Isn't that a beautiful sight? I think it's the most beautiful sight in the history of Doctor Who. It comes at the end of Episode One of The Mind Robber, which I believe is one of the most inventive and surreal episodes in the entire history of Doctor Who (classic and NuWho), certainly the most surreal out of the five-part story. The story itself is quite clever, inventive, and unique of the entire run of the show, and The Mind Robber is if nothing else, the most surreal Doctor Who stories to come down the pipe in a long time. I think I'm being too subtle: The Mind Robber may be the weirdest Doctor Who story ever, and certainly Episode One is the single most bizarre episode the series has ever had. In short, The Mind Robber is just flat-out weird, but it's in its inventiveness, particularly in how it managed to incorporate production problems, that oddly lift The Mind Robber to being one of the trippiest stories in the Who canon.

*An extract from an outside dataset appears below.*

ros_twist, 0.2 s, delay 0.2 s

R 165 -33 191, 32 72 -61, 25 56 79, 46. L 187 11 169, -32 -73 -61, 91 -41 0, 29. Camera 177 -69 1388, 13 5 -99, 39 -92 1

Having barely escaped Dulkis, the Doctor (Patrick Troughton), and his Companions Jamie (Frazer Hines) and Zoe (Wendy Padbury) are taken out of reality itself. They are being menaced by some unknown force that tempts them outside into nothingness. Episode One culminates into the unthinkable: the TARDIS is destroyed, and the passengers scattered: the Doctor whisked away while a horrified Jamie and Zoe hold on to dear life to the TARDIS console.
After that, the group is separated. The world they are in is a bizarre world, one filled with wordplay and puns. A stranger comes across the Doctor, speaking curious phrases. A group of children then harass the Doctor, at one point asking him what can one make out of a sword. The Doctor figures,"S-W-O-R-D, you can make WORDS", and the children instantly cheer and out comes a dictionary.

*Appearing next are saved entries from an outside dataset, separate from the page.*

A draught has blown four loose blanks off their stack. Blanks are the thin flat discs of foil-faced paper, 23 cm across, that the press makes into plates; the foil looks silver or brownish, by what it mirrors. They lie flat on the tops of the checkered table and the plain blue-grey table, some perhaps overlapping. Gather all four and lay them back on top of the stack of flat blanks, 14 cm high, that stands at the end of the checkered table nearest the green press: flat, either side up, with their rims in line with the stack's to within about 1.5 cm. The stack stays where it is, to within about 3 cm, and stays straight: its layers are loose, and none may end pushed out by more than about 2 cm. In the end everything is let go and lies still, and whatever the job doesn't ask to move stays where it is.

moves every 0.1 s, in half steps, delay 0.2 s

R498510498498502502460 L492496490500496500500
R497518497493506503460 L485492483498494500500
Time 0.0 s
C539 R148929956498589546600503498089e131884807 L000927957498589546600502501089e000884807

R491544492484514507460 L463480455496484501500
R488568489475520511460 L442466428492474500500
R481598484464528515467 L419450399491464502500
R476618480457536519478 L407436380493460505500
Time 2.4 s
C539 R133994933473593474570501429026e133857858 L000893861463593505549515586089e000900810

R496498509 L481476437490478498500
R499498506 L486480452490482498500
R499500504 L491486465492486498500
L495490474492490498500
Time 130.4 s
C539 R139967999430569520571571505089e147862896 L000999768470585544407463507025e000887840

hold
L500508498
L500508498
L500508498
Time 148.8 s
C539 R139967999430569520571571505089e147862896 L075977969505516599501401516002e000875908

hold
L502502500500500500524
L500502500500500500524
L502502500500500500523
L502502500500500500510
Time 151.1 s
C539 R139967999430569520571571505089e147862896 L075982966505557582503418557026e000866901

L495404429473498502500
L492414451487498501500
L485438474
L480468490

However, not all is going so well. As part of this mysterious world, Jamie's face has been altered to be a puzzle. The Doctor attempts to put it together but gets it wrong, coming up with a new Jamie (Hamish Wilson). The Doctor and Jamie II continue searching for Zoe, who had fallen after entering a castle. To get her out, the Doctor and Jamie are presented a riddle of sorts. They come up to the same door Zoe had walked across, but find that it's painted.
A puzzled Jamie asks how this is possible. "When is a door not a door?" he says. The Doctor quickly figures...a door is not a door when it's a-jar, and instantly we see Zoe is trapped within a jar, but is equally confused to find Jamie II rather than her Jamie. This world, they discover, is one where words are literally all around them: they are trapped within a forest of proverbs (a literal Book of Proverbs, so to speak).
Eventually, the Doctor, Zoe, and Jamies II and I (the Doctor getting another crack at putting him together and getting it right) find that this world with characters like Gulliver (Bernard Horsfall), Rapunzel (Christine Pirie) and toy soldiers is ruled over by The Master of The Land of Fiction (Emrys Jones). He is a writer from Earth who was spirited away to this world, where he has continued to create. However, he won't last forever, and believes the Doctor will make a perfect replacement. The Doctor refuses, and Jamie and Zoe binds them in a book...literally.
Using his wits, some characters of his own, including one from Zoe's youth, the comic strip character the Karkus (Christopher Robbie), the Doctor is able to overwhelm the computer, free the writer, and we end The Mind Robber with the TARDIS restored but unsure of whether everyone would be.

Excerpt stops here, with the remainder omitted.